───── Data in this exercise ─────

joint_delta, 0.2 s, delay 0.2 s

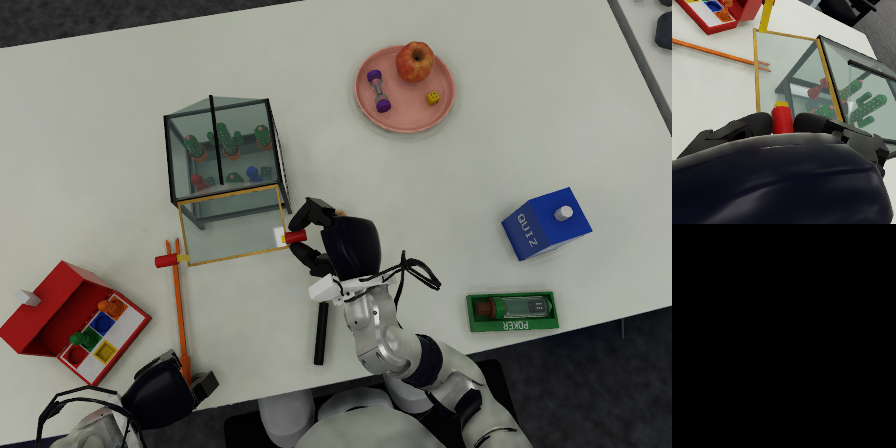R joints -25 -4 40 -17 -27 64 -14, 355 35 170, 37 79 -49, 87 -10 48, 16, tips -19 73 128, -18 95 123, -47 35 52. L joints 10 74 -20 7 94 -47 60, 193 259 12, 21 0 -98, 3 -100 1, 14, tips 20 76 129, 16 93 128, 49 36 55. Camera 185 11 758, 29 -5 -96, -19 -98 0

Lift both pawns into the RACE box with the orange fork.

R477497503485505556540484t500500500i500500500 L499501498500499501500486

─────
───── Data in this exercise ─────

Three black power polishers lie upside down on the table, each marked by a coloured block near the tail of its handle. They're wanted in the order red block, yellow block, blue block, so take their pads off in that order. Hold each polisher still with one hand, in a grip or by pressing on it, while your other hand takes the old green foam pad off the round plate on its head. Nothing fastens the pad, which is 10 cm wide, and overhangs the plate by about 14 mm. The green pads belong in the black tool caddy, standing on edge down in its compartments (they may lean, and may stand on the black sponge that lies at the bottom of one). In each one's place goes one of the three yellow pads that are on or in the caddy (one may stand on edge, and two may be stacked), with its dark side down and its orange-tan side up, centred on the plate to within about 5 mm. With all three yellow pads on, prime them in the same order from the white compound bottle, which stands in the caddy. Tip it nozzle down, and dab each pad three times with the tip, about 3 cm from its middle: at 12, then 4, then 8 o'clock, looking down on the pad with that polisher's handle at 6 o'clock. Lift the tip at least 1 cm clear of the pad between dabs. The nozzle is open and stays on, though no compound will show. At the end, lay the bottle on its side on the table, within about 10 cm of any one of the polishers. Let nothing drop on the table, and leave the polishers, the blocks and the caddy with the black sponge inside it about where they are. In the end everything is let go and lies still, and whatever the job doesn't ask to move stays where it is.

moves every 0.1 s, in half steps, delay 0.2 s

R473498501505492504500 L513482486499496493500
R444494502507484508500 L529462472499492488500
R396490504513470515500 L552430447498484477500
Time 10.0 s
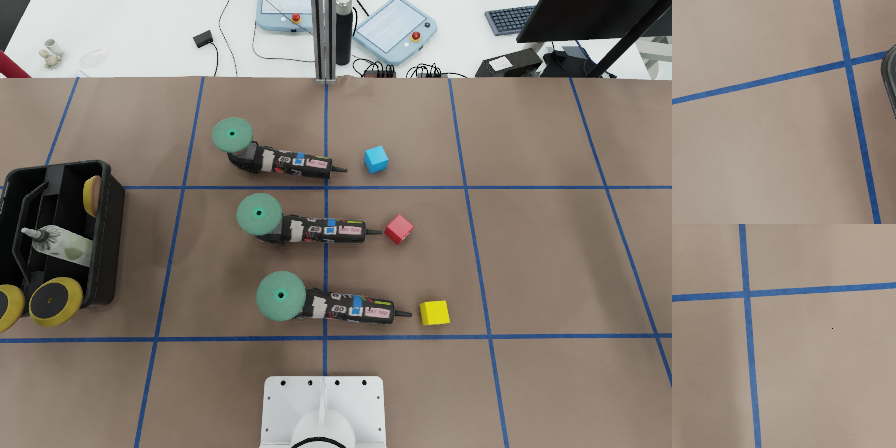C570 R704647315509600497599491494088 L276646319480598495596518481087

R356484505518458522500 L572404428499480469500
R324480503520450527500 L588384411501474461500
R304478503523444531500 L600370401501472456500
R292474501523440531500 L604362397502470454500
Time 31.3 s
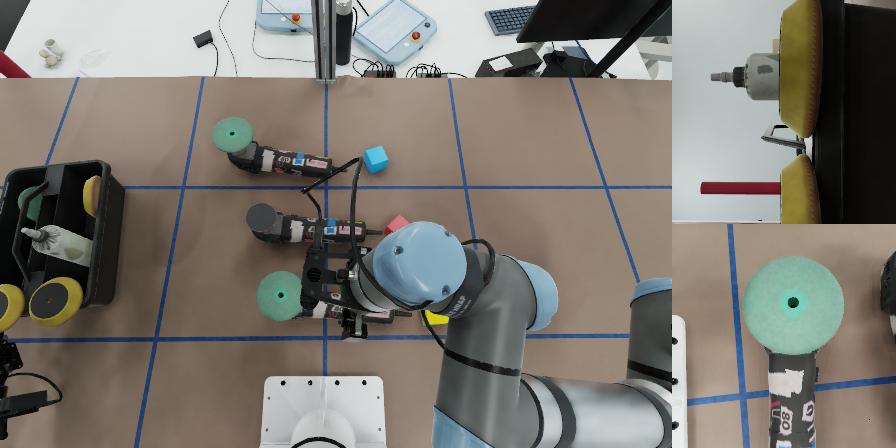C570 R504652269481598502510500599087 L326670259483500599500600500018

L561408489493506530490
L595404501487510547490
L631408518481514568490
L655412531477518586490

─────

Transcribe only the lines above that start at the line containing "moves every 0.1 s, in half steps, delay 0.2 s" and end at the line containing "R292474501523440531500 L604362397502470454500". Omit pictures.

moves every 0.1 s, in half steps, delay 0.2 s

R473498501505492504500 L513482486499496493500
R444494502507484508500 L529462472499492488500
R396490504513470515500 L552430447498484477500
Time 10.0 s
C570 R704647315509600497599491494088 L276646319480598495596518481087

R356484505518458522500 L572404428499480469500
R324480503520450527500 L588384411501474461500
R304478503523444531500 L600370401501472456500
R292474501523440531500 L604362397502470454500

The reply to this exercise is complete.